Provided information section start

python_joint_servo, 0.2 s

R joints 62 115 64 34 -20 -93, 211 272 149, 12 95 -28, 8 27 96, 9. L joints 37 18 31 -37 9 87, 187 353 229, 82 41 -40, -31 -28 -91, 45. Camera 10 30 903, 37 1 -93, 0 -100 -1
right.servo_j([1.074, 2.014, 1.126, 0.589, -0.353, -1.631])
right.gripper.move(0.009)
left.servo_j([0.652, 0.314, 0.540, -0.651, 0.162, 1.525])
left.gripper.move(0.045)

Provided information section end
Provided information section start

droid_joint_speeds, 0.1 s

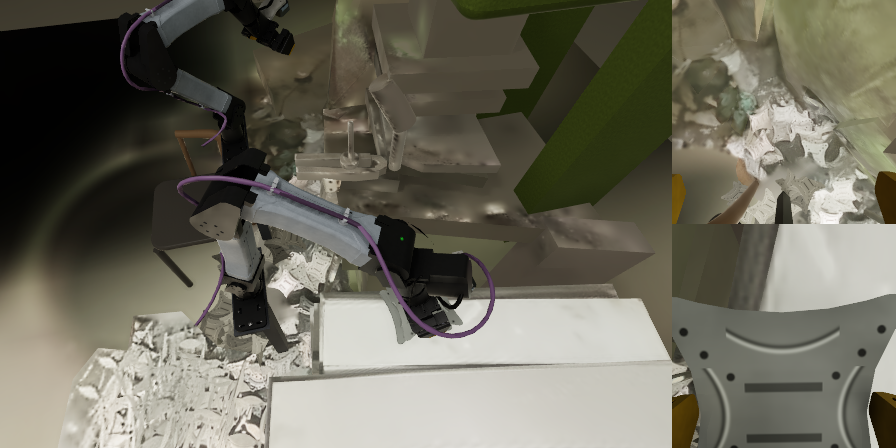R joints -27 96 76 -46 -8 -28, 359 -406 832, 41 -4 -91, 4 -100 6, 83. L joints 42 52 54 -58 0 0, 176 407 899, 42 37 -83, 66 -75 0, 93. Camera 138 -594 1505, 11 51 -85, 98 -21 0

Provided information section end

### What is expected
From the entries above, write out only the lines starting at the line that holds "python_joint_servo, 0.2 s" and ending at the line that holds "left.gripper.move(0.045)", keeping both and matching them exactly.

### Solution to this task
python_joint_servo, 0.2 s

R joints 62 115 64 34 -20 -93, 211 272 149, 12 95 -28, 8 27 96, 9. L joints 37 18 31 -37 9 87, 187 353 229, 82 41 -40, -31 -28 -91, 45. Camera 10 30 903, 37 1 -93, 0 -100 -1
right.servo_j([1.074, 2.014, 1.126, 0.589, -0.353, -1.631])
right.gripper.move(0.009)
left.servo_j([0.652, 0.314, 0.540, -0.651, 0.162, 1.525])
left.gripper.move(0.045)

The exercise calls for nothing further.